Something puzzles me, though, and I wonder if anyone has any thoughts.

What happens that's expected, and that I've read about, is that each time I reduce the amount of checking a little bit more I have to push through the anxiety that comes up. This can be over an hour and very bad but I do the distraction stuff and eventually calm down. Then I keep the checking at that level for a while until I find the resulting anxiety goes away and I'm able to do it and feel calm. I've made the adjustment to it. After that I move to the next level.

What I haven't read about, and didn't expect, is that when I'm at the level where I feel I've adjusted, I might wake up with anxiety about it in the middle of the night. I think I haven't checked at all, and I'm terrified that the doors and windows are unlocked. I have to remember things about the checking to reassure myself that I really did do it.
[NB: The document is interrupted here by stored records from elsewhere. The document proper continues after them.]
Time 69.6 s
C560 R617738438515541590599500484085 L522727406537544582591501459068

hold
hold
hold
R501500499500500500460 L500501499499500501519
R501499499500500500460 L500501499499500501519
This happened really often at the beginning so I started reminding myself before sleep that I'd checked and specifically telling my subconscious that everything was OK. I stopped waking up like that, and I stopped needing to tell myself/my subconscious before bed, and I assumed it was an initial thing that was over.

Last night, though, I woke up terrified that I hadn't checked. It was extreme. The hammering of my heart was about as bad as it can get. I don't think it was linked to a night terror about anything else - it has a different feel to it and I woke up single-mindedly panicking about the locks. Of course it could have been tied to other things, but it felt like OCD anxiety and nothing else.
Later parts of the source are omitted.